What is a Risk-Free Rate of Return?

Alexis W.
Alexis W.
Man climbing a rope
Man climbing a rope

A risk-free rate of return refers to the expected return on investment on an investment that carries no risk. It can be compared with the rate of return on other investments in order to assess whether the rate of return is good enough to justify making such an investment. The rate of return refers to the amount of money that an investor can expect to make on his investment.

Investors invest their money for the purpose of earning returns on it. Returns can come in the form of interest, in the case of a certificate of deposit, savings account or treasury bond. Returns can also come in the form of dividends, which are cash payments issued to shareholders of a company in order to distribute earnings the company has. When a stock is owned, returns can also come from an increase in the value of the stock, which causes the share price to rise.

The rate of return is one factor investors use when determining what to invest in. When there are two investments, one of which has a higher return on investment or rate of return, it makes sense to invest in the investment vehicle that will provide a higher income or return on the investment. The other important factor, however, is how risky the investment is.

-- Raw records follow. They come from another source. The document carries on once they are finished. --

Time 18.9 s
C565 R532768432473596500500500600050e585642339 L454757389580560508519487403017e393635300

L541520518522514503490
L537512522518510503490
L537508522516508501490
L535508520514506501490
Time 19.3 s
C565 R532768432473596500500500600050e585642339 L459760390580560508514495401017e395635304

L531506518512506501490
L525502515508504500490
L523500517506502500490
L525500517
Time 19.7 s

Nearly every investment has some degree of risk. The risk refers to the chance that some or all of the money will be lost. With a stock, for example, the risk is that the share price will decrease or that the company will go bankrupt and the shares will end up being worth nothing, resulting in a complete loss of the investment. With bonds, the risk is that the bondholder will default.

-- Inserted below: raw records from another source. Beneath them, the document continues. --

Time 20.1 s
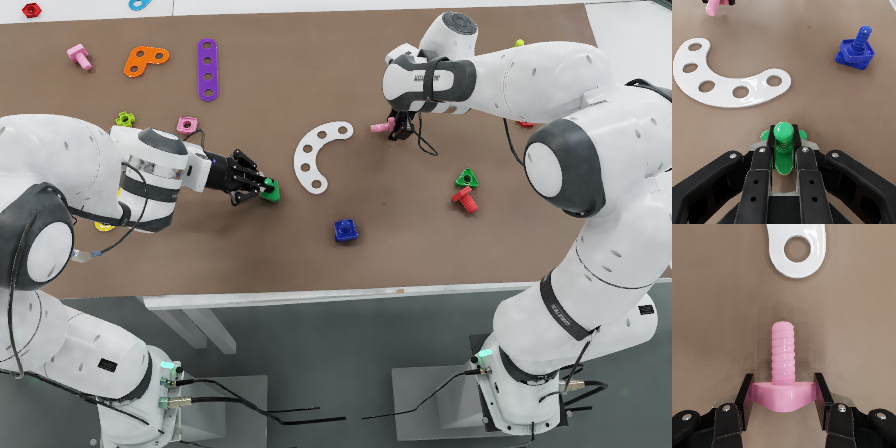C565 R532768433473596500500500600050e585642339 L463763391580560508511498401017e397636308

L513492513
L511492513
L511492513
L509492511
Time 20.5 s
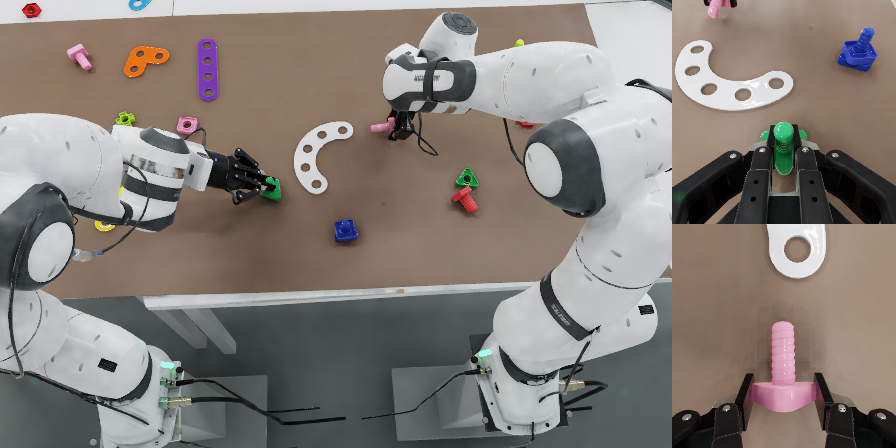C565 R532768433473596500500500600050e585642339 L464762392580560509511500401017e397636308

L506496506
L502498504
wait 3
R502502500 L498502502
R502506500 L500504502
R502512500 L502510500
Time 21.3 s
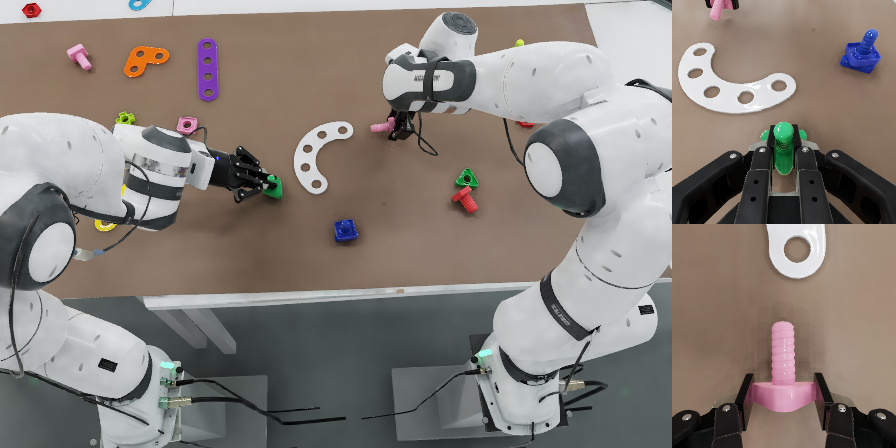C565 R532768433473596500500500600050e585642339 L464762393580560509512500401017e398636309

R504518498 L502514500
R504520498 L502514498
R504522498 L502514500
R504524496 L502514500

Higher risk investments must have a higher rate of return to be worth purchasing. Low risk investments, such as savings accounts, on the other hand, can offer a lower interest rate since there is little to no risk of the investor losing the money he has put in. A risk-free rate of return thus refers to the return on investment in an investment that has zero risk.

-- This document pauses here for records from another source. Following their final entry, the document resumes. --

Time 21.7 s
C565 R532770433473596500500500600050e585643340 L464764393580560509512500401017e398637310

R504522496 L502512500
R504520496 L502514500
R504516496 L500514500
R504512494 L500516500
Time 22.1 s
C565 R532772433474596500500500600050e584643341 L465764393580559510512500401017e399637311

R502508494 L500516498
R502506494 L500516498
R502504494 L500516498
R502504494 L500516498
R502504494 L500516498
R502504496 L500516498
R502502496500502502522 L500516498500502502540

In reality, a risk-free rate of return is a hypothetical concept. There are essentially no investments in which there is absolutely zero risk of loss. In generally accepted terms, the risk-free rate of return is determined by evaluating the rate of return paid on a three-month United States Treasury bill within the United States. Since a Treasury bill is a loan to the US government, there is little risk of default and thus the investment is considered to be one of the lowest risk investments available and the closest thing to a risk-free rate of return possible.